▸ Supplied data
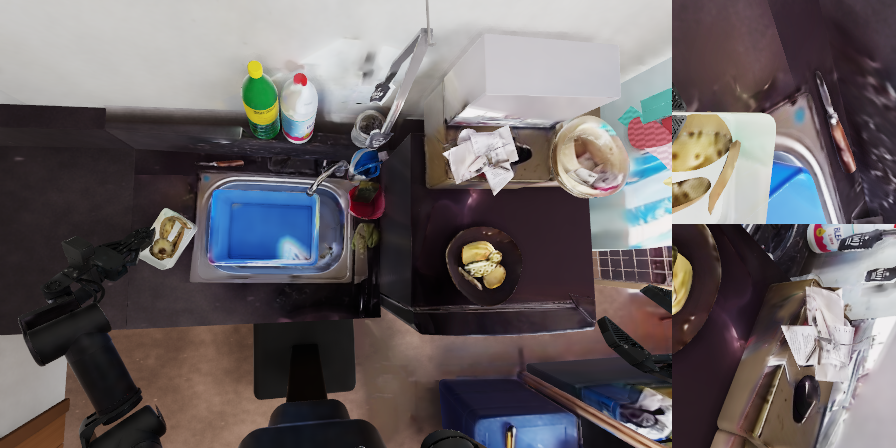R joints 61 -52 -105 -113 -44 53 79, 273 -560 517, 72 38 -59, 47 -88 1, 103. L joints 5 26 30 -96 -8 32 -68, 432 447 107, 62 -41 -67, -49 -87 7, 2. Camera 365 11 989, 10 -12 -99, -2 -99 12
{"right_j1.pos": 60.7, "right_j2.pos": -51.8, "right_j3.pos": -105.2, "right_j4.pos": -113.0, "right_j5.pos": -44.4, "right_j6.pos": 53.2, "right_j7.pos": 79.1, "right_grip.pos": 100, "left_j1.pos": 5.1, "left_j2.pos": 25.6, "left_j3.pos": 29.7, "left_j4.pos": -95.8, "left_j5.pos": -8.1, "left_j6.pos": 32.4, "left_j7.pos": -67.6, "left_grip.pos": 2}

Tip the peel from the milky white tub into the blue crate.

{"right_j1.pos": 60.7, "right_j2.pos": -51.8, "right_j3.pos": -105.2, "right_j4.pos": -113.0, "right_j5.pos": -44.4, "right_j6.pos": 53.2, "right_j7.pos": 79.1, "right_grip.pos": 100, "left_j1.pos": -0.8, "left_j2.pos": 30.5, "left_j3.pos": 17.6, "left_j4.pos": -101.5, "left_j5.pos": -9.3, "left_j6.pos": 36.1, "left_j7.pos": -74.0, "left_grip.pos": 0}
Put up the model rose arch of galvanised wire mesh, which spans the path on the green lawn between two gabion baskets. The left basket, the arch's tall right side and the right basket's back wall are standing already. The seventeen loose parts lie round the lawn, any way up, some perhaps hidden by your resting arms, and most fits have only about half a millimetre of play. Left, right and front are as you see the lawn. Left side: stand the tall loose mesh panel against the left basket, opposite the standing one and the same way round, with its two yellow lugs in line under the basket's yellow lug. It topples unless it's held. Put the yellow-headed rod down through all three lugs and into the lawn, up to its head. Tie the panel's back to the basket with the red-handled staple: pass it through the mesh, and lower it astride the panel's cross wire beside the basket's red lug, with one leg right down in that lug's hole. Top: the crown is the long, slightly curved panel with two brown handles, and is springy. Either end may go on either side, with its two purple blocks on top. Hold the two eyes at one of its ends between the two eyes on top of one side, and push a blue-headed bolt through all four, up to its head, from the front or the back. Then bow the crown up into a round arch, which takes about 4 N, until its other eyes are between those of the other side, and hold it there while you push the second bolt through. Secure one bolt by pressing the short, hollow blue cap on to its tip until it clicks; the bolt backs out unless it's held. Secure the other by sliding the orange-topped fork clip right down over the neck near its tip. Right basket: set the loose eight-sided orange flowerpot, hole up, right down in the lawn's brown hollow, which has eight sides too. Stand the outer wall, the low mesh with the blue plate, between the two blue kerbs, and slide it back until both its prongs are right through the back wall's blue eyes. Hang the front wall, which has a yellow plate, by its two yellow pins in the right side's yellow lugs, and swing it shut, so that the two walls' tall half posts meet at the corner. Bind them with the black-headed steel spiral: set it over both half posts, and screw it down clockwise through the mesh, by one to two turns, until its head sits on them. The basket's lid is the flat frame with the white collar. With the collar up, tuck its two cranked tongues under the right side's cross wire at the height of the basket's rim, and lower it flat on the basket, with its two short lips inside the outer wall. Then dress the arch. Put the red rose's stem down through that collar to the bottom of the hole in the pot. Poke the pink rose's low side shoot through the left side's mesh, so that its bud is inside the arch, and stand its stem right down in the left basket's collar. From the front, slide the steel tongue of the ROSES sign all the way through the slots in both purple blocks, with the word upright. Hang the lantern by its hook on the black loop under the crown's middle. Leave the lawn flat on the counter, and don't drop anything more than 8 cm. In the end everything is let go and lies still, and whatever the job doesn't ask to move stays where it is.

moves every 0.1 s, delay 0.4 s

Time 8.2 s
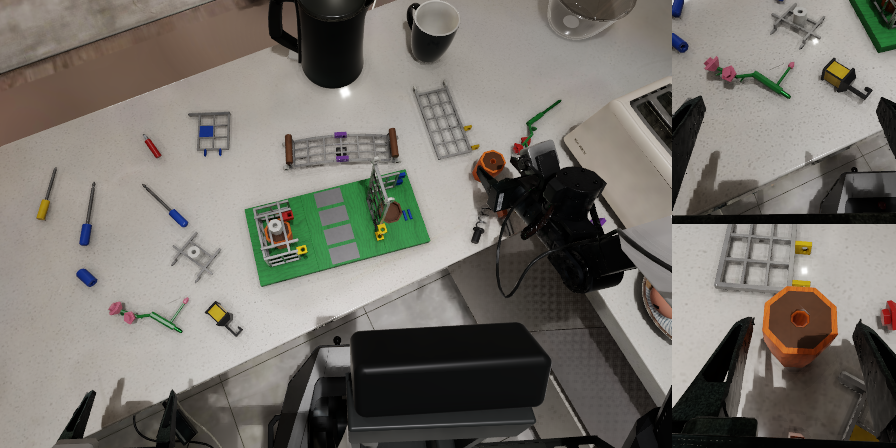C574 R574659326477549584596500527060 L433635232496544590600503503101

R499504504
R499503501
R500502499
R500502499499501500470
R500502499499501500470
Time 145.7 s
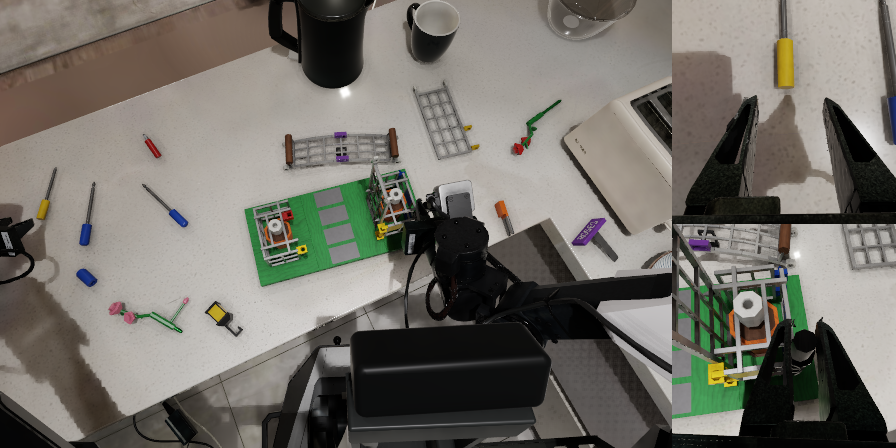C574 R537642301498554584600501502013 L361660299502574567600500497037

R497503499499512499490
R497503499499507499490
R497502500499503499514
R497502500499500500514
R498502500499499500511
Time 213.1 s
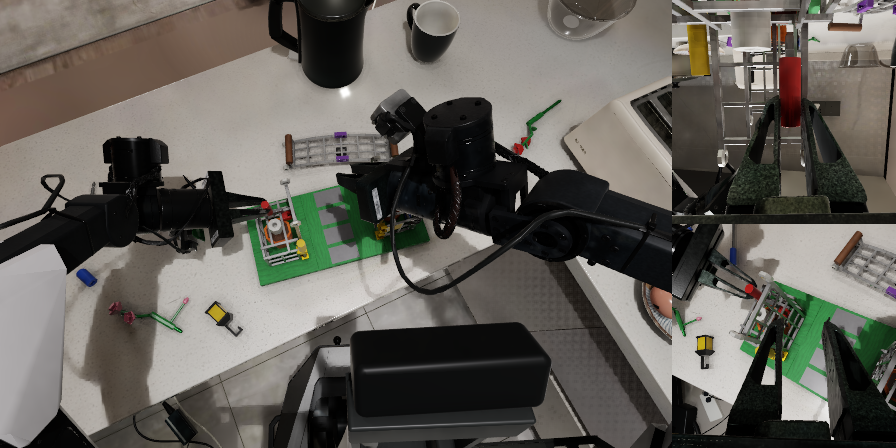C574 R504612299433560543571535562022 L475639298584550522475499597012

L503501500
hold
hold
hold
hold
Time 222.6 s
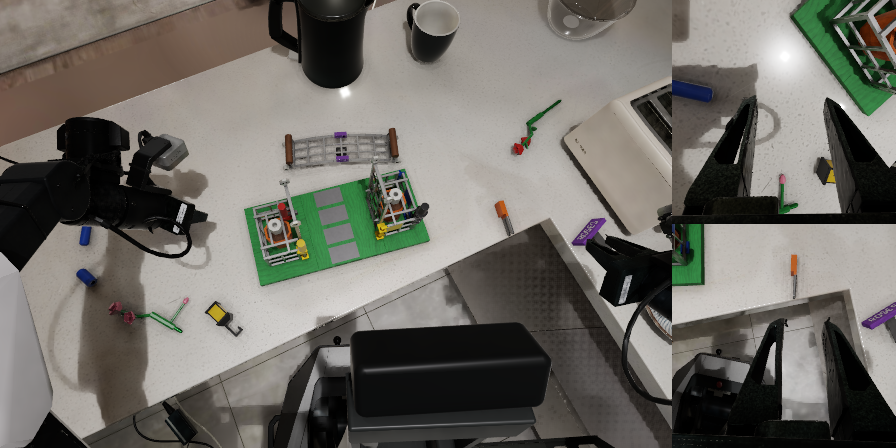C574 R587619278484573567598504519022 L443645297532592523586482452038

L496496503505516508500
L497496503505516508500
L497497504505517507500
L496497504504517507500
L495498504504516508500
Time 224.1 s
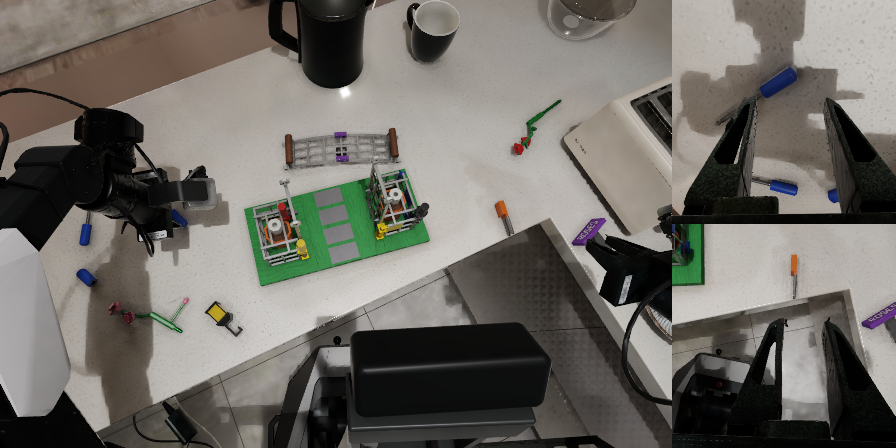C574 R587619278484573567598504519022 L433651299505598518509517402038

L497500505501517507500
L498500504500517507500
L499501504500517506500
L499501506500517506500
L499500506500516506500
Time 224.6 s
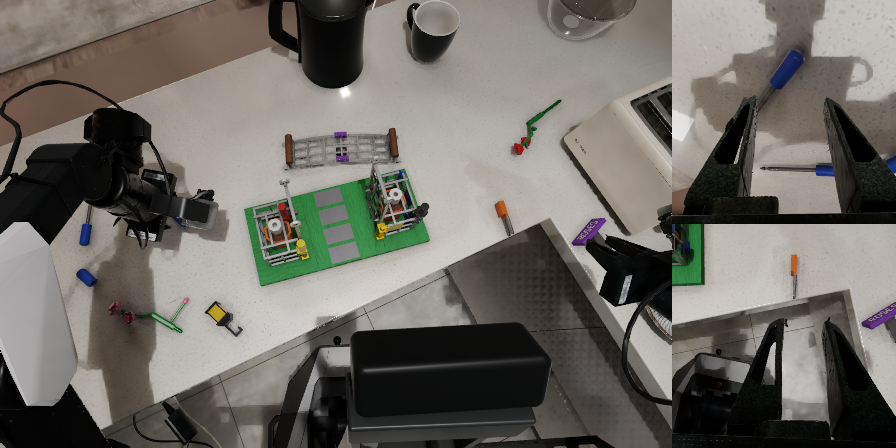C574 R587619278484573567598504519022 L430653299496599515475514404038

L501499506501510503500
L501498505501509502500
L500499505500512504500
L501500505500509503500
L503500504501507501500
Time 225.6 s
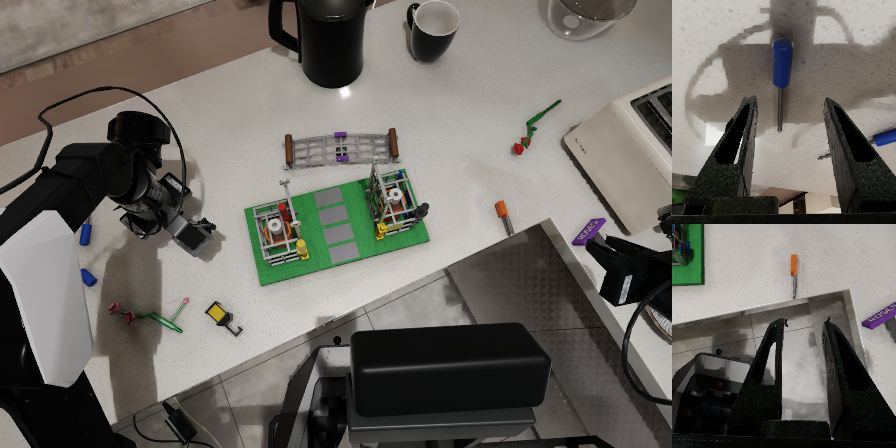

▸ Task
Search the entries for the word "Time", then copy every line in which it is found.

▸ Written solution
Time 8.2 s
Time 145.7 s
Time 213.1 s
Time 222.6 s
Time 224.1 s
Time 224.6 s
Time 225.6 s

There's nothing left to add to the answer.